Photo courtesy of Washington University in St. Louis
People refer to this economy as the worst since the Great Depression. Do you see it being quite that bad?
This is nonsense. In third quarter 2008, gross domestic product fell by one half of one percent, expressed as an annual rate — that is, if this decline persisted for a full year, GDP would fall by .5 percent. According to various forecasts, the corresponding figure for last quarter 2008 is expected to be something like a 2.5 percent decline and roughly the same for first quarter '09. Unemployment is presently 6.7 percent.
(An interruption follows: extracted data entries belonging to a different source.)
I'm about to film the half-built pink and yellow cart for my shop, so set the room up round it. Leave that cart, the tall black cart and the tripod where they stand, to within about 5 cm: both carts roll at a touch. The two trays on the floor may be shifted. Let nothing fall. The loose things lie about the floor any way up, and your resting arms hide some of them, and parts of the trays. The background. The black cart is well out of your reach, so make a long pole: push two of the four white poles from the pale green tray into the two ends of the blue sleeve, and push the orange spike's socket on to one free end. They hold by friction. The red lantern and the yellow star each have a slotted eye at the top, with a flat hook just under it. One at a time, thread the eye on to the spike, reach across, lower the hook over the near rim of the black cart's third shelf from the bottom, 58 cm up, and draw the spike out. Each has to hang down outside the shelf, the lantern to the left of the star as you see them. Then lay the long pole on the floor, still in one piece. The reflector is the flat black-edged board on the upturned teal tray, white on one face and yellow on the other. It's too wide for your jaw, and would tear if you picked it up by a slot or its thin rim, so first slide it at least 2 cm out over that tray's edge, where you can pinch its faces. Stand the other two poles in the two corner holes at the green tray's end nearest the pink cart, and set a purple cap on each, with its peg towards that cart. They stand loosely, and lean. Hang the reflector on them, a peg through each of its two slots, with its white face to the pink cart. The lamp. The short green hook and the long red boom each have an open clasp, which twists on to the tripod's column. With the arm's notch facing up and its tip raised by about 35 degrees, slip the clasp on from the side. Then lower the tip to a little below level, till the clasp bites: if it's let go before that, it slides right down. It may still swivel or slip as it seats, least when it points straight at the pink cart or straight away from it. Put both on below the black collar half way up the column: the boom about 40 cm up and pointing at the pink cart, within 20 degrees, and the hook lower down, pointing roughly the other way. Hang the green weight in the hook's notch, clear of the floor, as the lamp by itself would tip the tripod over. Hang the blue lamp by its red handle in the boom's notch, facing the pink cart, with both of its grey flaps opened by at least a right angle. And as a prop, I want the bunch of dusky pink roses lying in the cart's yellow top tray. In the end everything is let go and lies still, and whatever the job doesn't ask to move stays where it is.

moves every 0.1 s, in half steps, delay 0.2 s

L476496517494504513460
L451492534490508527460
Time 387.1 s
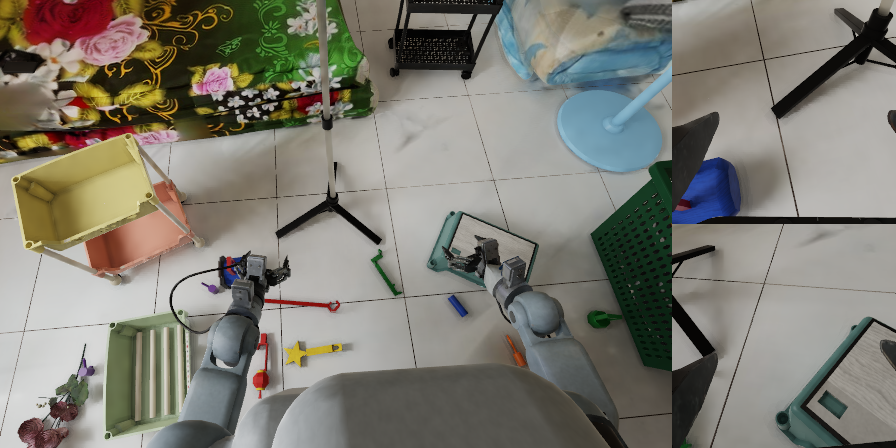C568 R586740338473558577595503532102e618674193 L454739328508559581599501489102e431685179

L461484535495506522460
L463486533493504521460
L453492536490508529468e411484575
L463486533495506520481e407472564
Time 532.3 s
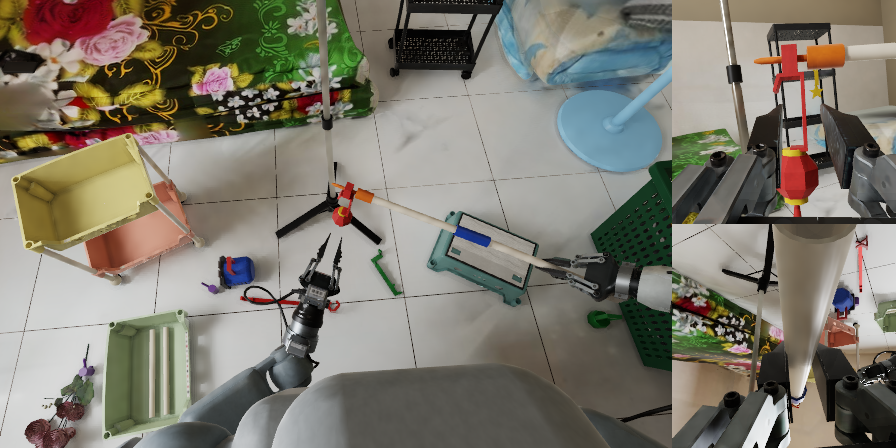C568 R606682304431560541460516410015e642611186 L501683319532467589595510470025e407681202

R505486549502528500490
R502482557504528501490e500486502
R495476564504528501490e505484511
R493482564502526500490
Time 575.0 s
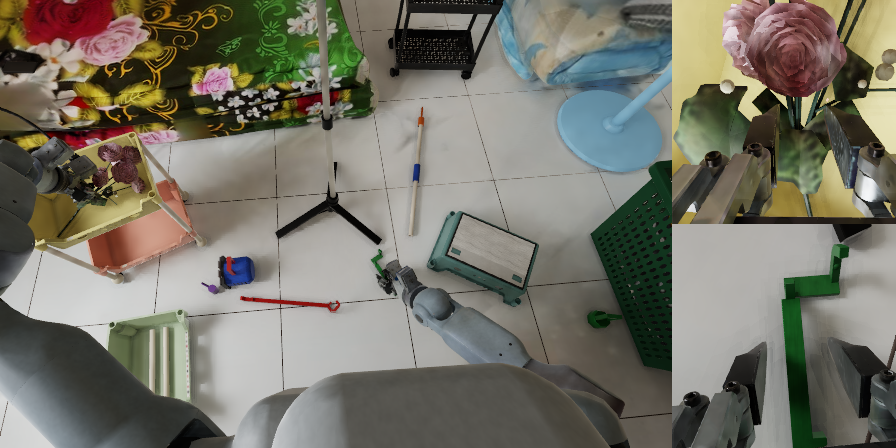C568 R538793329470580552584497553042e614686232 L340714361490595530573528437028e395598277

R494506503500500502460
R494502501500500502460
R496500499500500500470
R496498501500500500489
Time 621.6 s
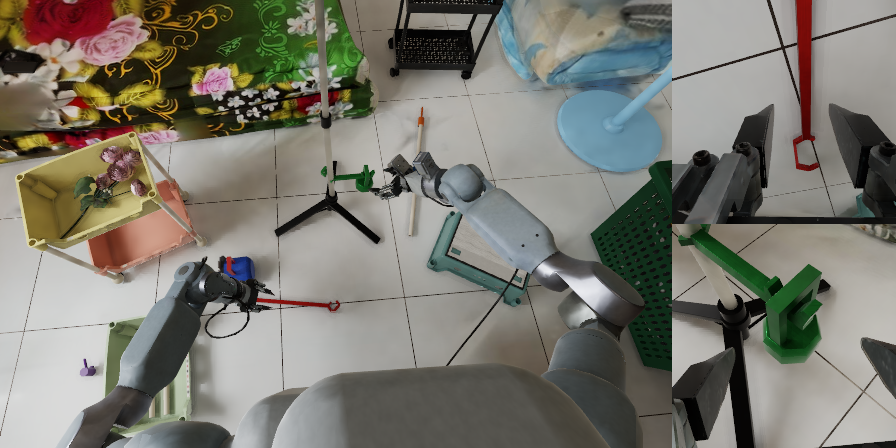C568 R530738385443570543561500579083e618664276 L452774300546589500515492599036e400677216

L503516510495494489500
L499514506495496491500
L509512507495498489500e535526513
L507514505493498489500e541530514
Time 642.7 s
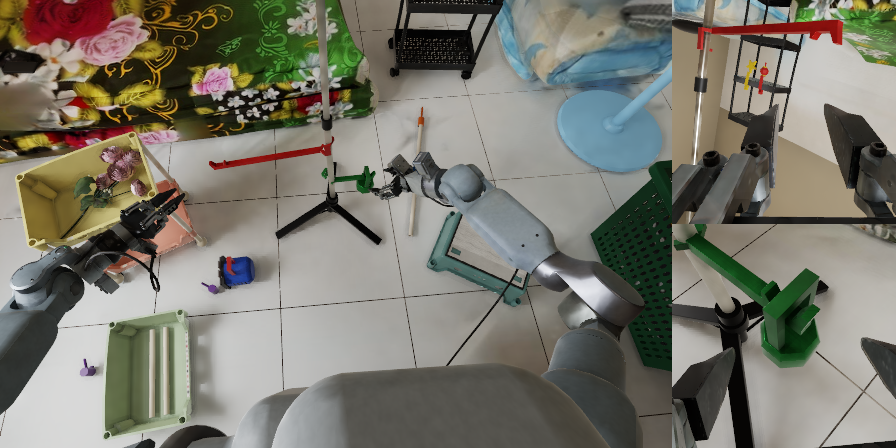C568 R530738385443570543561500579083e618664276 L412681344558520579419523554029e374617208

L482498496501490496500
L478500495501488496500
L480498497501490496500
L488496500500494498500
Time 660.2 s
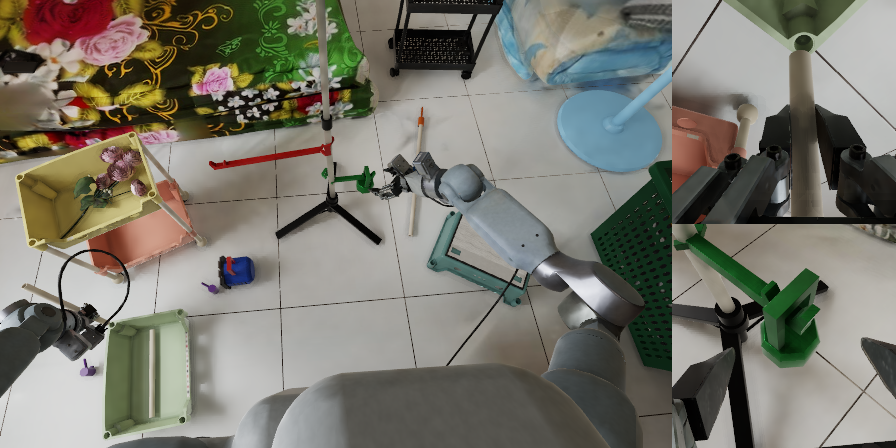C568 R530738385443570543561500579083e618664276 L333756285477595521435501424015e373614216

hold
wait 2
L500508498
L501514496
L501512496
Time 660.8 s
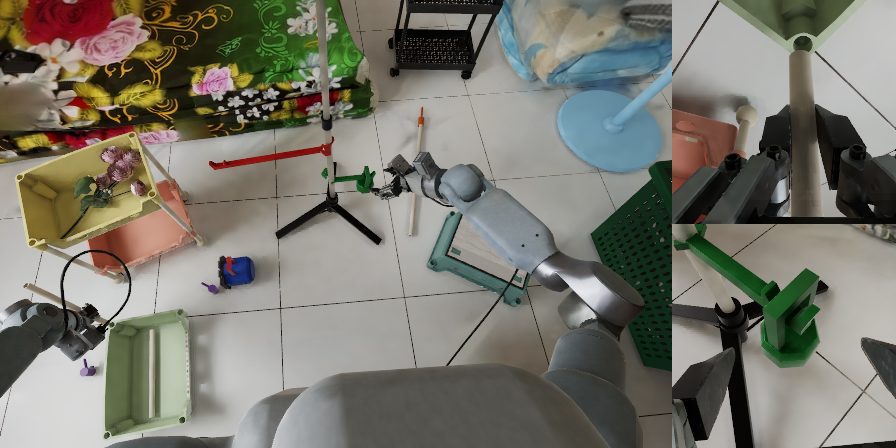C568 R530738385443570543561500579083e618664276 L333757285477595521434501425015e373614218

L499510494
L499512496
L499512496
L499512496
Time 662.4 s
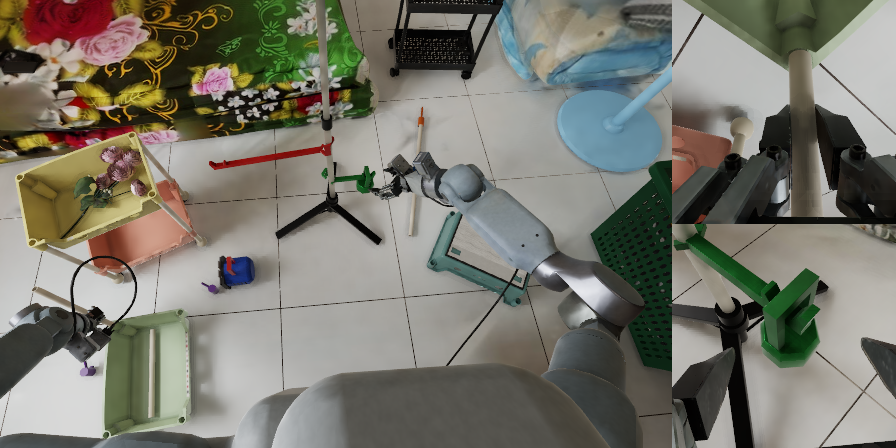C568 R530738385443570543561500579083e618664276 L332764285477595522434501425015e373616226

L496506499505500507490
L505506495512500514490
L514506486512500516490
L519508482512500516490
The corresponding figures for the recession of the early '80s are –8 percent for GDP growth and 11 percent for unemployment. These figures, which are seen as really bad by modern standards, are dramatically better than the corresponding numbers for the Depression. In fact, 6.7 percent unemployment was considered "low" in the '80s. Best guesses are that this recession will resemble the post-9/11 one, very shallow and slowly evolving. Comparisons to the Depression are like comparing the typical St. Louis thunderstorm to Katrina.
It seems like there is news of layoffs everyday. Do you see the St. Louis region being able to absorb most of these laid-off workers?
Layoffs and hires occur every day in every city. The most current data shows St. Louis unemployment at about 6.9 percent, up from 6.7 percent in September, so layoffs have exceeded new hires by a small amount. The math says most of the layoffs are being absorbed.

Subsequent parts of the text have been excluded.